终于轮到我了。我恭恭敬敬地把我带的关牒、文书和来自天庭的诰令一并呈向了里面。

“你是谁?”

我愣了一下,“回大人,我是大同府蔚州城隍庙隶管的曹府灶王。”

“只要回答是谁就行。你是从哪里来的?”

“哦,大同府蔚州城隍庙。”

“要做什么?”

“我……”

“你就回答,应邀参加昊天金阙无上至尊自然妙有弥罗至真玉皇上帝耄耋百叟酬老宴的下界诸仙观礼宾,记住了吗?后面还会问到你的!”

“是是是。下仙灶王一定谨记。”

我们来到第二道门前。霞光更加明亮,而脚下的彩云也仿佛洒满了金箔。我再次把我带的关牒、文书和来自天庭的诰令一并呈向了里面。“你是谁?”“你是从哪里来的?”“是哪里要你来的?”我按照上次的经验一一回答了里面的询问。“好吧,把你所带的物品一一送进来。我们要按天规进行检查。”

第三道门。头顶的天空变得湛蓝,霞光万道仿佛是奔跑着的金凤,而起伏于脚下的云朵则平静得像雪,踩上去也有雪的感觉,但不会有一点点的冷。门的两侧,各生着一株粗壮的桃树,细细的桃花开得正艳。“你是谁?是从哪里来的?是哪里要你来的?”回答完毕,检查完毕,一位穿着盘领右衽金丝袍的上天差役将我们引向一所容仙驿馆,让我们按照已分配好的号码认领自己的房间,领取钥匙:“各位下界的神仙,你们听我说!我只说一次,如果你走神儿错过了可不是我的责任。你们现在都拿到了钥匙,两位神仙一间房,钥匙,是你们各自一把。我们早上、中午和下午都有例行点名,大家最好不要到处走动——有些神仙可能是第一次来到天庭,自然会有太多的新奇,但我也奉劝大家多多少少克制一下自己的新奇感,天庭是最講规则和程律的地方,也是执行规则、程律最为严格的地方,因为自己的好奇心遭受惩罚应是天庭不愿见到的,也是各位下界神仙不愿见到的。
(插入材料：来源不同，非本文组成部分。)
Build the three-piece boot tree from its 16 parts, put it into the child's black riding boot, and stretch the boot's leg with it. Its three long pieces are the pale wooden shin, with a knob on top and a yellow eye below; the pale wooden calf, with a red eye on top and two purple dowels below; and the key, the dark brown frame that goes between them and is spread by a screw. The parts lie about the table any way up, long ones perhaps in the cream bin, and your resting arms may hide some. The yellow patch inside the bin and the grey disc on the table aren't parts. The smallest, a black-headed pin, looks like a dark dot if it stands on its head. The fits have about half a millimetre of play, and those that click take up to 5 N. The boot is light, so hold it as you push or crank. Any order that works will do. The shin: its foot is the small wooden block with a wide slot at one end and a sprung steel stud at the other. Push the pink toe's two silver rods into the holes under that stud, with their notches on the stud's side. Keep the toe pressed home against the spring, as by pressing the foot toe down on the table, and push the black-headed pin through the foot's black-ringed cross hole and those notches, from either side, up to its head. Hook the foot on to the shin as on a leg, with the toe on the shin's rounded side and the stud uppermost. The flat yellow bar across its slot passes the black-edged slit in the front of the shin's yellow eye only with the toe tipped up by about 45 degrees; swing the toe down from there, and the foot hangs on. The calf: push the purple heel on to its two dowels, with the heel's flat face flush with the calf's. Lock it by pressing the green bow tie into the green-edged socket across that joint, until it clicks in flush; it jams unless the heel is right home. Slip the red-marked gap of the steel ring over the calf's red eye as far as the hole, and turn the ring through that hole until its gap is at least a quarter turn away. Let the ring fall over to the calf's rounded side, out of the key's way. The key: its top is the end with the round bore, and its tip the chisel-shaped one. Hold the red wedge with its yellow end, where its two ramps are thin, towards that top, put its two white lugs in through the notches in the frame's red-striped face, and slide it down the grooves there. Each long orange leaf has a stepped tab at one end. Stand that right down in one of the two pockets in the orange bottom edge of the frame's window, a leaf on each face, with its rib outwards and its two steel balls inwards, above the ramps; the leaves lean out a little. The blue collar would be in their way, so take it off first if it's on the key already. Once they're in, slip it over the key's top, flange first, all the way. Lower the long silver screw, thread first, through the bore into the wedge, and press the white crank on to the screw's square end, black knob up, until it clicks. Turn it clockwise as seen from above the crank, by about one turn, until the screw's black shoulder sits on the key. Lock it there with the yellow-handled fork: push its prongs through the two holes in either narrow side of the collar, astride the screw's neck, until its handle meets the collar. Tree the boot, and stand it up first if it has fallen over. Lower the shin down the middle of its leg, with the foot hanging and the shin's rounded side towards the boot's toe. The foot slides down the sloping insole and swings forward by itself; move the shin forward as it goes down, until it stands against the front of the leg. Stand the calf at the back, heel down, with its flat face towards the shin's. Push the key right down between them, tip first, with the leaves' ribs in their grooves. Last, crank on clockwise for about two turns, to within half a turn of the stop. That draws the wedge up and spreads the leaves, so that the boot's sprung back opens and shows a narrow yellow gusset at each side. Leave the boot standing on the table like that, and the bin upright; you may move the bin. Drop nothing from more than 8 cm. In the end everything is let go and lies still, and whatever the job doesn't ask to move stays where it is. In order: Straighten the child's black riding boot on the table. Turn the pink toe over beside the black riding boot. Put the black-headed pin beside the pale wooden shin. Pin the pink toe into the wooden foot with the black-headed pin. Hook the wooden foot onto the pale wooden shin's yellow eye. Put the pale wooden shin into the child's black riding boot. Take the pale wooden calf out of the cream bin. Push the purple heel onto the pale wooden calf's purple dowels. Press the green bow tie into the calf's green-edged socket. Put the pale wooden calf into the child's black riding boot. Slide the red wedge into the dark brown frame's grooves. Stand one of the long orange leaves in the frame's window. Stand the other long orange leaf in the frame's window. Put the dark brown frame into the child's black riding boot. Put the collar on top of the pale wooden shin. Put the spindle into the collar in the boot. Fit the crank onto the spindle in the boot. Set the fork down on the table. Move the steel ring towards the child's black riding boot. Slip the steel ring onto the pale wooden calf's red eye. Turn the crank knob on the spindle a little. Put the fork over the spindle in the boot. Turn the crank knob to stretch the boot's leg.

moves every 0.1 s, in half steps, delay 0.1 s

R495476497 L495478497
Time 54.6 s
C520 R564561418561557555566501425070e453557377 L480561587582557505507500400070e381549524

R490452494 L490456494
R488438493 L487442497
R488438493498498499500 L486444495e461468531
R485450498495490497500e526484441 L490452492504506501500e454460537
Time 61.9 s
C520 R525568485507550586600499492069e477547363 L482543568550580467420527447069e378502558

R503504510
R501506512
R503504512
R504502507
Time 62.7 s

分在我们这个容仙驿馆的下界神仙,多是第一次进入天庭,只有极少的下界神仙是第二次。所以,从明日早晨早餐后开始,将由天庭容仪教化司、下界神灵观礼行规司、仪礼具答司来负责教习大家在参加昊天金阙无上至尊自然妙有弥罗至真玉皇上帝耄耋百叟酬老宴的各项礼仪,下界的各位神仙一定要打起十二分的精神来……你们记住了吗?”

我们回答,记住啦。“好,今天大家休息一下。我的建议是,最好不要出这个院子,我们的院子也不小,也够大家观赏的——我还要提醒大家遵守天条程规,不要乱摸乱摘园中的鲜花鲜果,之前有过这样的事例。当然我们也理解,毕竟这里有的下界没有,好奇么。可天条程规不会因为你只是好奇而网开一面。对了,明天我们教习礼仪的地方在后院儿,到时候那里有引领,准时到就是了。”

我和同车来到天庭的那位神仙分配在同一房间里。

一切都方方正正,整整齐齐。无论是床、桌,还是木椅、床榻和灯盏,都是细致而简朴的样子,如果不是在天庭见到,我很可能会以为它们只是普通户家的用物。如果铁匠灶王在,他一定会在厚厚的木床、厚厚的桌子下面钉上钉子,做上自己曾经来过的印迹。

——可能也不会:天条那么森严,在下界有些不管不顾的铁匠灶王应也会多出些谨慎和顾忌。还真有点想念他啦。

“挺胸,抬头,目光下移,盯下前方——别向上看,告诉你们千万不要向上看,要是每个下界神仙都使劲儿盯着昊天金阙无上至尊自然妙有弥罗至真玉皇上帝的脸,成什么体统?有没有敬畏?所以大家一定要记住,向下前方看,下前方!如果你是在第一排,目光最上方,也只能到达玉皇身侧护法丁卯神司马卿、丁已神崔巨卿的膝盖之下……”

“双手并于肚脐,右手在前左手在后,有笏板的下界神仙握笏板,笏板与身体保持垂直,没有笏板的下界神仙只要保持双手并于肚脐就够了,别把手上移!要保持整齐,一定要整齐划一,松松垮垮、稀稀拉拉的,哪有点儿神仙的样子!你们这些下界的神啊!算了算了,都按我说的做!”

“都做好了没?下面,我们向前——动作的要领都要给我记好!看我和容仪神司教习的示范!迈左腿,带动左脚,正前方——一定不要偏了!你一偏,别的下界神仙即使正的也显得偏了……先抬着!别落下!脚抬的高度,要与下边的云面保持半个靴底的距离,不要高也不要低……好就这样……”

“向前一步……落下。保持同一频率步幅,你们要在自己的心里默默地对自己提醒,给自己打个节奏。你们听我拍手,嗒嗒,再听一遍,嗒嗒,我的第二拍落下,你的脚也落下。现在我们完整地来一遍,挺胸,抬头,目光下移,盯下前方,双手并于肚脐,右手在前左手在后,有笏板的下界神仙握笏板,笏板与身体保持垂直,迈左腿,带动左脚,正前方……稽首……”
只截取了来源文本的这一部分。